What are the options? Some are simply not logical, explained the Middle East Institute's Elgindy. "A country like Jordan, which is among the most vocal in anger at Israel and the US, is not going to do something like facilitate weapons and fighters into the West Bank. That would be counterproductive since it would clearly lead to more violence and instability for both Jordan and the Palestinians, as well as strain relations with Israel and the US."
But there are steps Arab leaders could take, he said, such as expelling Israeli ambassadors (even though many have already been evacuated due to anti-Israel protests), taking bolder steps to deliver aid without acquiescing to Israeli rules, preventing US weapons deliveries to Israel via US bases in Arab countries or joining South Africa's court case against Israel at the International Court of Justice (ICJ), Elgindy suggested.
"The fact that no Arab state has formally [joined the ICJ case] is striking," he noted. Such a move "would certainly anger the US and, for those countries that have normalized ties, complicate relations with Israel. It could even trigger sanctions from the US. But such actions would likely be temporary."
Don't expect Arab unity, say experts
There's unlikely to be any truly coordinated or tangible response from Arab states, said Adel Abdel Ghafar, director of the foreign policy and security program at the Middle East Council on Global Affairs based in Qatar.
"Each of them has their own foreign policy calculations, and even the Gulf states are divided on some of these issues," he explained. "That's always been the weakness of coordinated Arab foreign policy."
Where some Arab nations have shown unity is in working through multilateral institutions like the United Nations General Assembly, Abdel Ghafar continued, as well as working with non-Western powers, including China and Russia.
He suggested Egypt and Jordan could do more individually, like accepting more medical cases or temporarily allowing displaced Palestinians. But it's unlikely any countries with treaties with Israel would withdraw from those.
"These peace treaties are also connected to security collaboration and economic incentives from the US," said the Doha-based analyst.
Right now, the pressure point that's being pushed hardest is the threat of an end to the normalization of relations between Israel and Arab states. An Arab-sponsored peace plan has recently been proposed which ties the prize of improved Israeli-Saudi ties to genuine progress toward a Palestinian state, and therefore a permanent solution to the decades-old conflict.
True peace in the region will come "through a credible, irreversible progress towards a Palestinian state," Saudi Arabia's Foreign Minister Prince Faisal bin Farhan told US television channel CNN on Sunday. "We are fully ready— not just as Saudi Arabia, but as Arab states — to engage in that conversation."

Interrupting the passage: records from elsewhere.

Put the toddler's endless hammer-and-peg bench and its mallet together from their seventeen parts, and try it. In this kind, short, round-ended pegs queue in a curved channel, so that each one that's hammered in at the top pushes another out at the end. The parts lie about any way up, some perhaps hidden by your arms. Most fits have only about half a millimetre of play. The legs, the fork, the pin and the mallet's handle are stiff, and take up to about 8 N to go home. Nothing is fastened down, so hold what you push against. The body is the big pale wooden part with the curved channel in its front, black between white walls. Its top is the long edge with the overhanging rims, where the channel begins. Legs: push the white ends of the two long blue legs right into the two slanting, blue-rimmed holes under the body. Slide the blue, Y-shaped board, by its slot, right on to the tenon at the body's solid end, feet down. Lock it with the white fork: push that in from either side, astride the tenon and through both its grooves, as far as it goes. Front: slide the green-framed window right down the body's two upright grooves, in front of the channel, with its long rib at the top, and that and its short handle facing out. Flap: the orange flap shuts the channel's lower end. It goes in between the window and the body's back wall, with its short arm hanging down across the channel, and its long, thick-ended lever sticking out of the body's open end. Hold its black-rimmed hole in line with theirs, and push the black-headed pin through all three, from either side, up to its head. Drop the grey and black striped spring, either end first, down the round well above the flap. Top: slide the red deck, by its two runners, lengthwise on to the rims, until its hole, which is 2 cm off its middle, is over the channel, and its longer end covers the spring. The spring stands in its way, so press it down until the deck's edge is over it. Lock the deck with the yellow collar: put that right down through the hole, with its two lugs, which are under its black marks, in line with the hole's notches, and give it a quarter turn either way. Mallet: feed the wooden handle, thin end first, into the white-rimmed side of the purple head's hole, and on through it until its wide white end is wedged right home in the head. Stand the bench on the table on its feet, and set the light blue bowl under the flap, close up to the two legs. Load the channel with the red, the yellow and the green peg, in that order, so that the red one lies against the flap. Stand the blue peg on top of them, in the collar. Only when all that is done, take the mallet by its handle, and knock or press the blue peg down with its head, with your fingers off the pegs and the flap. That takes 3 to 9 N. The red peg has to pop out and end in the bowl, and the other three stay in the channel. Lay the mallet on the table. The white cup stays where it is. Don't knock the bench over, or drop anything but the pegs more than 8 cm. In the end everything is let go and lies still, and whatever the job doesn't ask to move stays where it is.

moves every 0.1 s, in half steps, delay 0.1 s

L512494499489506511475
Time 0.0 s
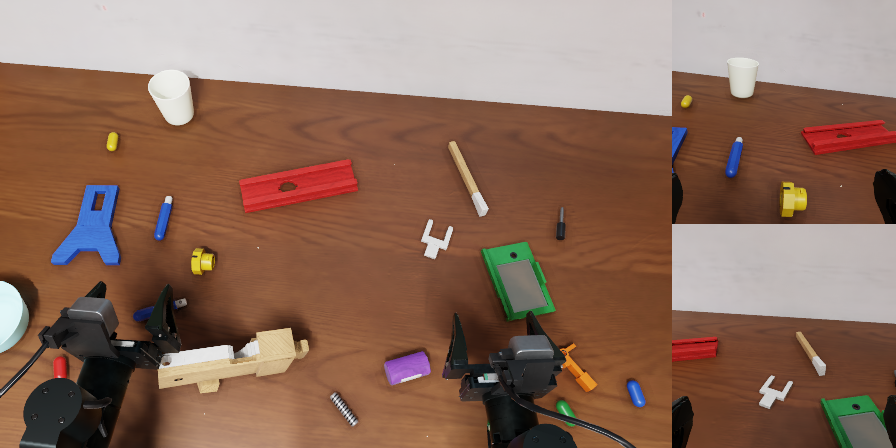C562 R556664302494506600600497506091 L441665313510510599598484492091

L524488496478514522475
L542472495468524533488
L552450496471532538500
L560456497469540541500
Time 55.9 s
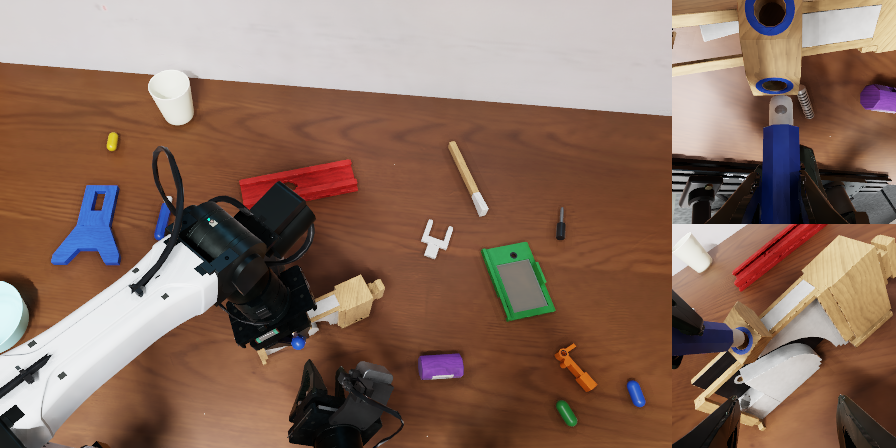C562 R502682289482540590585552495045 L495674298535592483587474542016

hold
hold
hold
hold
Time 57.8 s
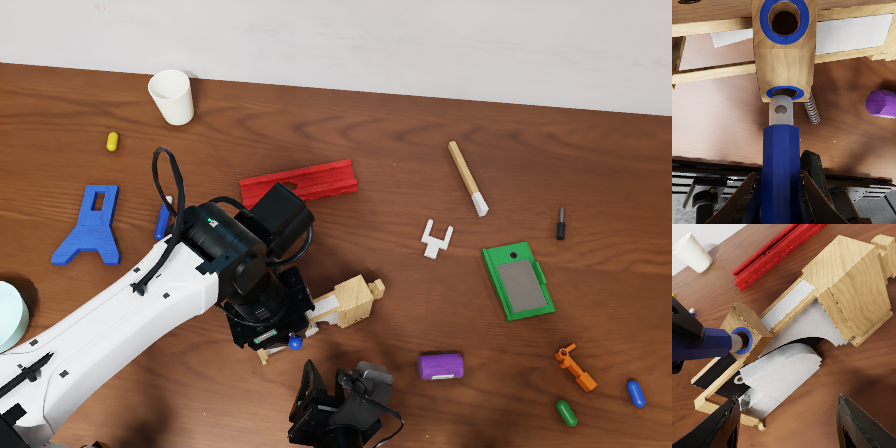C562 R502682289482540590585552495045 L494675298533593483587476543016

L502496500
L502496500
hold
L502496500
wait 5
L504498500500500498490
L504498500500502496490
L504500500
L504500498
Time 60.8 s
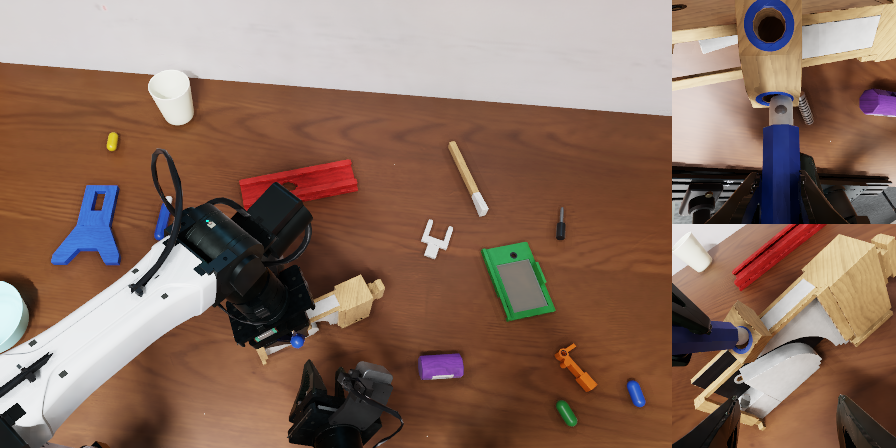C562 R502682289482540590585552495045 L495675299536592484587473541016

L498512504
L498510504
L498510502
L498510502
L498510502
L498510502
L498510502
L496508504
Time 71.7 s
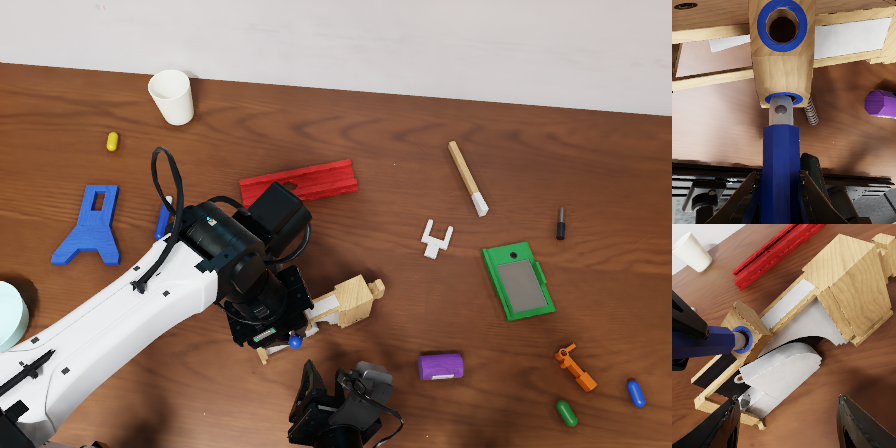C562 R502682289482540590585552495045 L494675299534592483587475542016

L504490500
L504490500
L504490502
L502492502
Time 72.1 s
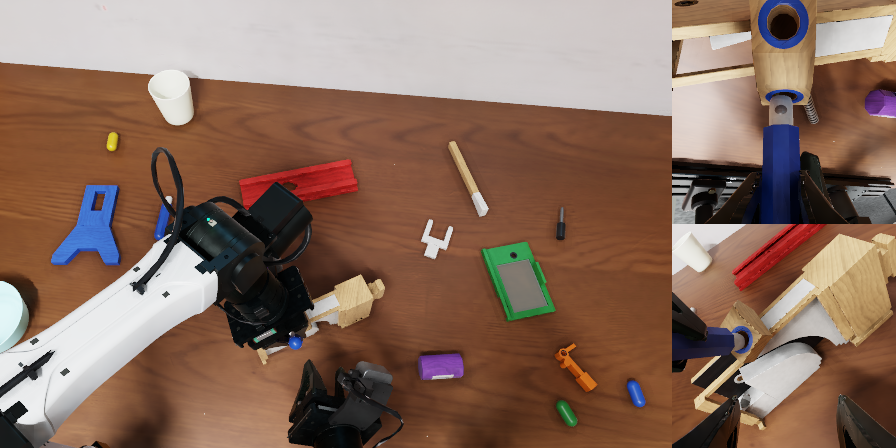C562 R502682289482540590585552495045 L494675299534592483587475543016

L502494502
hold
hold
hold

If Israel doesn't agree to this, bin Farhan said the offer is off the table.
Israeli Prime Minister Benjamin Netanyahu has now said several times that he rejects the idea of a Palestinian state. And as Dina Esfandiary, a senior adviser at the International Crisis Group think tank, told the Bloomberg news agency, Arab states "know the Israelis are probably not going to sign up to something like this without significant pressure on them."
But holding out the prize of normalization with Saudi Arabia is about the only other option at the moment, said Abdel Ghafar, mainly because it seems Netanyahu is currently more motivated by domestic concerns and staying in power than any international issues, foreign allies or a united Arab front.
The Saudi offer of normalization is "just about the limit of coordination between Arab countries," he said.